Ослепительный нож | страница 11
Редкие весточки от отца пусты, будто из Зарыдалья пишет, а не из ханской столицы Сарая. Боярышня их наизусть запомнила, пытаясь хоть что-нибудь угадать между строк. Отцова осторожность понятна: епистолию могут перехватить. И всё же, хоть бы крупица! Нет, сплошная обыденность: «А ты бы ко мне и вперёд о своём здоровье описывала, как там тебя Бог милует, без вести бы меня не держала». Евфимия долго думала, что ответить. Вспомнила про веред на шее. Через три месяца, когда от вереда и отметины не осталось, получила строгий наказ: «Ты бы теперь ко мне описала, что такое у тебя на шее явилось, и каким образом явилось, и как давно, и как теперь? Да поговори с княгинями и боярынями, не было ли у них того же. Если было, то отчего бывает? С роду или от иного чего? Обо всём бы об этом их выспросила да ко мне отписала подлинно, чтобы мне всё знать. Да и вперёд чего ждать. И как ныне тебя Бог милует?» Евфимия же только на милость Божию и надеялась. Чем ближе приезд Василиуса, тем великая княгиня мрачнее. Что ни беседа меж ними, то спор. Последняя из сопротивоборных бесед произошла накануне. Софья с чего-то вспомнила поход своего покойного батюшки под Опочку шесть лет назад. Опочане сделали загодя тонкий мост перед воротами, укрепили его верёвками, а под ними набили во рву острые колья. Литовцы, видя ворота отворенными, бросились на мост. Верёвки были обрезаны. Враги умирали на кольях в муках. Те же, что проскочили в ворота, попались в плен. С них, возведённых на стены, на глазах у Витовта и его воев сдирали кожу, отрезанные уды пихали во рты. Кейстутов сын и сам был жесток, а такого не выдержал, побежал от Опочки. Вот Витовтовна и обозвала русских варварами. Евфимия, позабыв зарок не вступать с государыней-матерью в споры, возразила, как ей казалось, спокойно: «Осаждённые зверствами остановили завоевателя. Не спаси они таким образом Пскова и Новгорода, зверств было бы куда больше». Софья отвела стальной взор: «Зеленомудрость твоя претит!» И так - срыв за срывом. Скорей бы Василиус с батюшкой ворочались на щите. Все молитвы об этом.

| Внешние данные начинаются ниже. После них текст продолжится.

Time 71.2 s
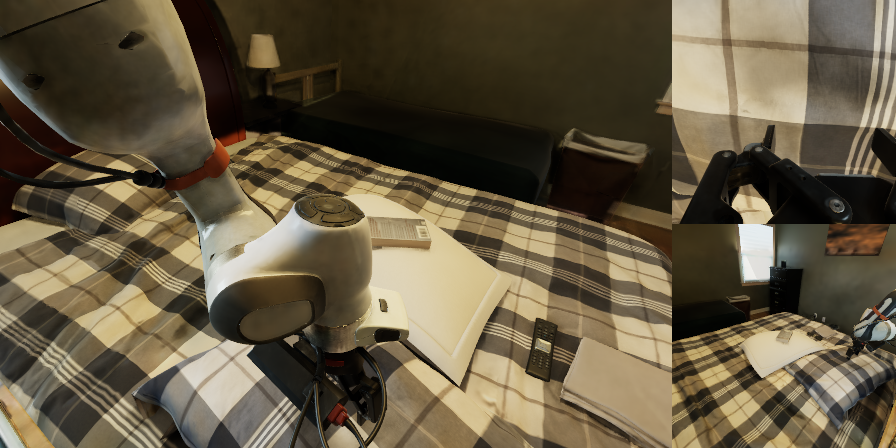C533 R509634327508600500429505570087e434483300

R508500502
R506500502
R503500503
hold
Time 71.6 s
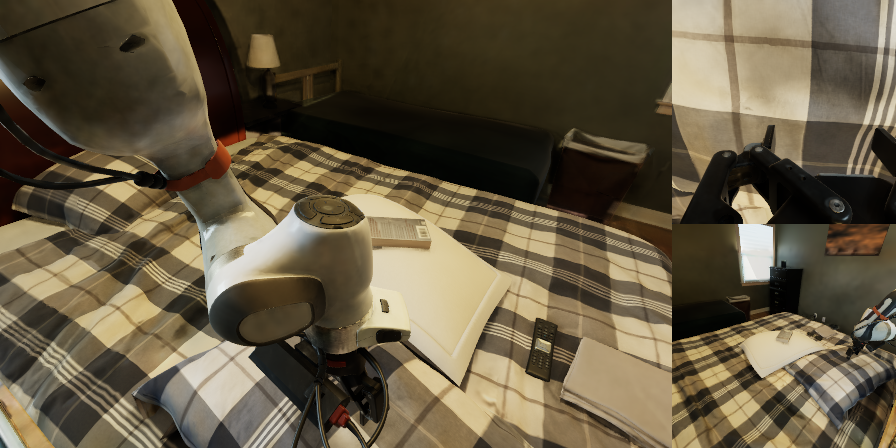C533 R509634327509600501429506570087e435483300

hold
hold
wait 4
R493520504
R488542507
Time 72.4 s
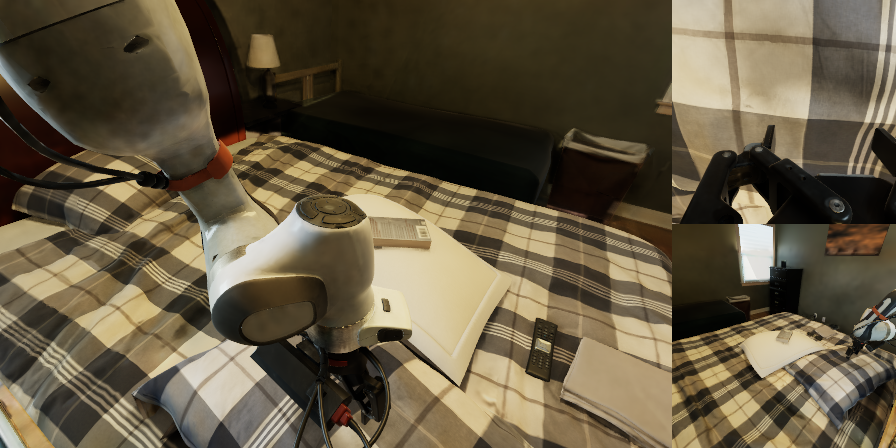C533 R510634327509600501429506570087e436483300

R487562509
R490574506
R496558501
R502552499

На всходном крыльце о двух лестницах боярышню поджидала сенная девушка.
- Наконец-то! Акилина Гавриловна в твоей ложне сама не своя.

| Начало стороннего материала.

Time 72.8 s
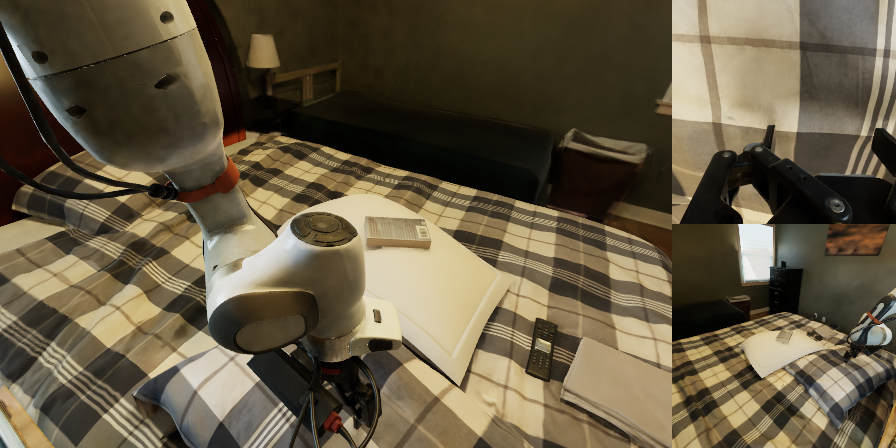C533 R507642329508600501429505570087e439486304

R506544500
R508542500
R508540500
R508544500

- Успокойся, Полагья. Не опоздаю.
Дородная боярыня Мамонова высилась у Евфимьина одра с напряжённым ликом.
- Заставляешь тревожиться.
Подопечная приложилась к горячей щеке строгой, но доброй женщины. Не зная матери, ушедшей из жизни при её родах, Евфимия за год успела накрепко привязаться к этой боярыне и видела в ней не докучливую наставницу, а старшую, умудрённую пережитым подругу.